Example of a non-leaf IST. \(Rep[0] = x_3, Rep[1] = x_6, Rep[2] = x_{10}\). \(C_0\) stores keys \(x_0 \ldots x_2\), \(C_2\) stores keys \(x_4 \ldots x_5\), \(C_3\) stores keys \(x_7 \ldots x_{9}\), \(C_4\) stores keys \(x_{11} \ldots x_{12}\).

Any non-leaf IST has the following properties: 1) all keys less than Rep[0] are located in \(C_0\); 2) all keys in between \(Rep[j-1]\) and Rep[j] are located in \(C_j\), and, finally, 3) all keys greater than \(Rep[k - 1]\) are located in \(C_{k}\).

3.2 Interpolation Search and the Lightweight Index

Fig. 2.

Example of an IST built on array in Fig. 1.
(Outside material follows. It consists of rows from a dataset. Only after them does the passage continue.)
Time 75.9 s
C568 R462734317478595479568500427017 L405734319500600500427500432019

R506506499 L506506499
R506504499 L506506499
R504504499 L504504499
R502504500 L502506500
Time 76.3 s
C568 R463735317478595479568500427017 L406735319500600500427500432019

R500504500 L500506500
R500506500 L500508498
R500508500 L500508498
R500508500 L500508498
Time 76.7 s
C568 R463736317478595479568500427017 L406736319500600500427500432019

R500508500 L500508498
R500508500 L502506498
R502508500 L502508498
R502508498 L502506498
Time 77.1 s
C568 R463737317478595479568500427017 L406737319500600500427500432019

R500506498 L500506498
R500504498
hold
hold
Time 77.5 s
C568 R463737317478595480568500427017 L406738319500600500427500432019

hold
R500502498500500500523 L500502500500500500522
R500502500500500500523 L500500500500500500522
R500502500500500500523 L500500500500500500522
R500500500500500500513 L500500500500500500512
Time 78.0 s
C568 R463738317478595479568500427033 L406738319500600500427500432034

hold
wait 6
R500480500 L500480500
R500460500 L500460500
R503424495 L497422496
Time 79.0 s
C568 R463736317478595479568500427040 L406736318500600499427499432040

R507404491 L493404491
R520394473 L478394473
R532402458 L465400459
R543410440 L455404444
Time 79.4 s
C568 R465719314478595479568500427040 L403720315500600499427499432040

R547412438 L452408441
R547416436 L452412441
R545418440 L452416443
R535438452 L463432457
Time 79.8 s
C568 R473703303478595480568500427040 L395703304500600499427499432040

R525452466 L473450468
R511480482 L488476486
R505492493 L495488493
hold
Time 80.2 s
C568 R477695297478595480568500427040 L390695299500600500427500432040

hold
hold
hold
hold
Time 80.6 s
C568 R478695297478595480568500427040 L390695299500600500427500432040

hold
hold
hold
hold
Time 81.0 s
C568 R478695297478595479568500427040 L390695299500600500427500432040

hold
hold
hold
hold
We can optimize operations on ISTs with numeric keys, by leveraging the interpolation search technique [16, 19, 24]. Each node of an IST has an index that can point to some place in the Rep array close to the position of the key being searched. This approach is named interpolation search. The structure of a non-leaf IST with an index is shown in Fig. 3.

Fig. 3.

Non-leaf IST contains: (1) Rep array; (2) an array of pointers to child ISTs C; (3) an index, allowing for fast lookups of keys in the Rep array.

In the original IST, the index uses an array ID of size \(m \in \varTheta (n^\varepsilon )\) with some \(\varepsilon \in [\frac{1}{2}; 1)\). ID[i] = j iff \(Rep[j] < a + i \cdot \frac{b - a}{m} \le Rep[j + 1]\) where a and b are the lower and upper bounds on the values. In [16], ID[\(\lfloor \frac{x - a}{b - a} \cdot m \rfloor \)] is the approximate position of x in Rep.

After finding the approximate location of x in Rep, we can find its exact location by using the linear search, as described in [16]. Let us denote i := ID[\(\lfloor \frac{x - a}{b - a} \cdot m \rfloor \)]. If i points to the right place — we stop. Otherwise, we go in the proper direction: to the right of i (Fig. 4a) or to the left of i (Fig. 4b).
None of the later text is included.